Introduction
A cereal is any cultivated grass grown for the edible components of its grain. The word cereal is derived from Ceres, the Roman goddess of harvest and agriculture. The term can also refer to the resulting grain itself, which can more specifically be called the cereal grain. The edible components of a cereal grain are composed of the endosperm, germ, and bran. Cereal grain crops are grown in greater quantities and provide more food energy worldwide than any other type of crop. Maize is the most highly produced cereal worldwide with over one billion metric tons grown annually. Wheat is second with nearly eight hundred million metric tons per year, followed by rice at nearly five hundred million metric tons, barley at just over one hundred and fifty million metric tons, and sorghum at around sixty million metric tons annually. Other cereals with significant worldwide production include millet and quinoa.
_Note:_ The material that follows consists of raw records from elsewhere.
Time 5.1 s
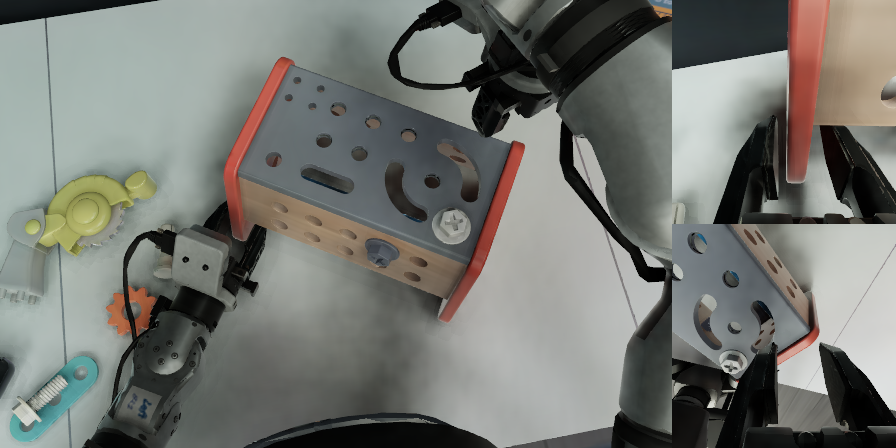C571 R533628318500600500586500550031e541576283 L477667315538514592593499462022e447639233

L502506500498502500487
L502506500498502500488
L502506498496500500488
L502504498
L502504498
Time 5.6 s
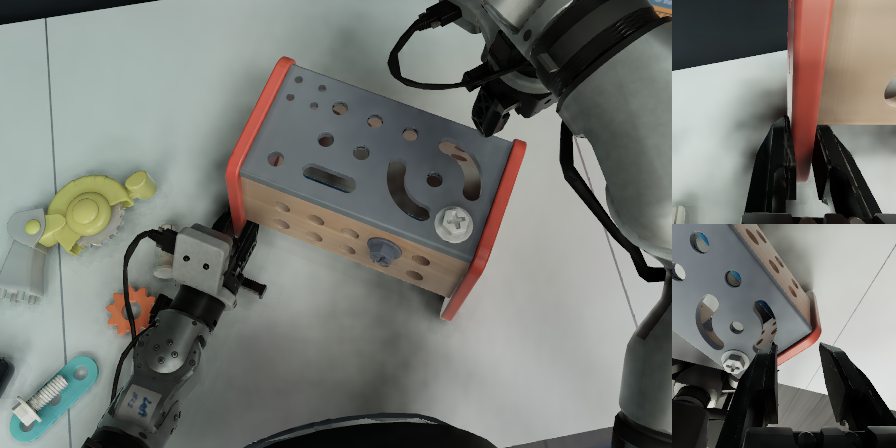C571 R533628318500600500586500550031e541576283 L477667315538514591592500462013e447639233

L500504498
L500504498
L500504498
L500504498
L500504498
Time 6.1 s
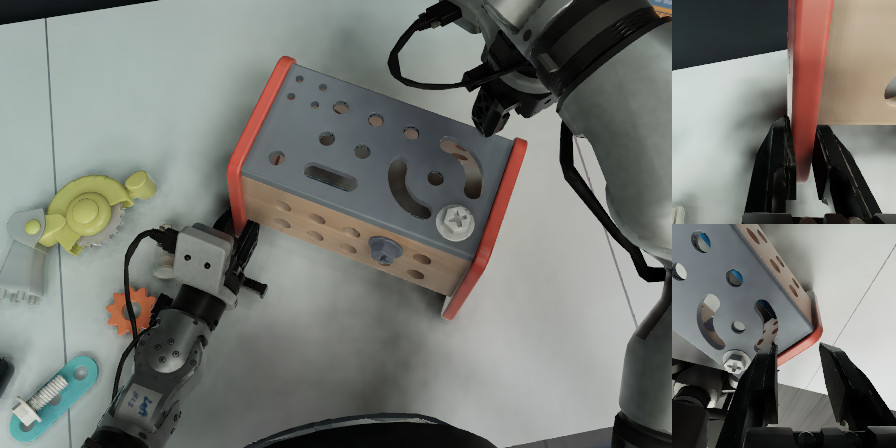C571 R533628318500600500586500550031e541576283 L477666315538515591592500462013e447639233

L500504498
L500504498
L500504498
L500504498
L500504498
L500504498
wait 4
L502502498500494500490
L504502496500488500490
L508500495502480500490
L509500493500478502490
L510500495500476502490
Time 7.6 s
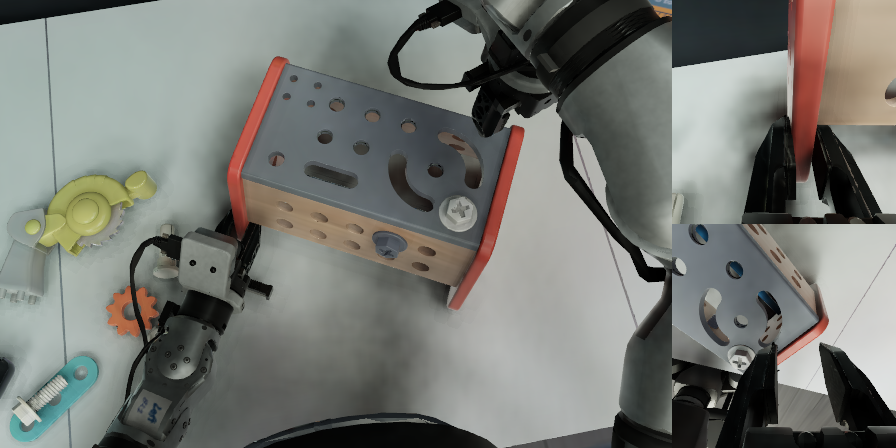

Some cereals like maize are grown in many different areas in the world as there are species and varieties that have adapted to climate and growing conditions while others are more specific to certain parts of the world. In their natural and unprocessed form, cereal grains are a rich source of vitamins, minerals, carbohydrates, fats, oils, and protein. When the bran and germ are removed, the endosperm is mostly carbohydrate. In some developing countries, cereals are the primary food for daily sustenance and impoverished countries often depend on cereal shipments from other parts of the world. The long shelf life, high caloric content, and nutritional composition of cereal grains makes them ideal for such purposes. In developed countries, cereal consumption is more moderate and products can vary, but is still substantial in many countries. One important processed product of cereal grains and another use of the word “cereal” is breakfast cereals, which are often simply referred to as cereal in many Western societies where consumption is substantial. Hot cereals require a brief cooking period but are less popular than cold cereals, which are made ready to eat and are almost always eaten with milk.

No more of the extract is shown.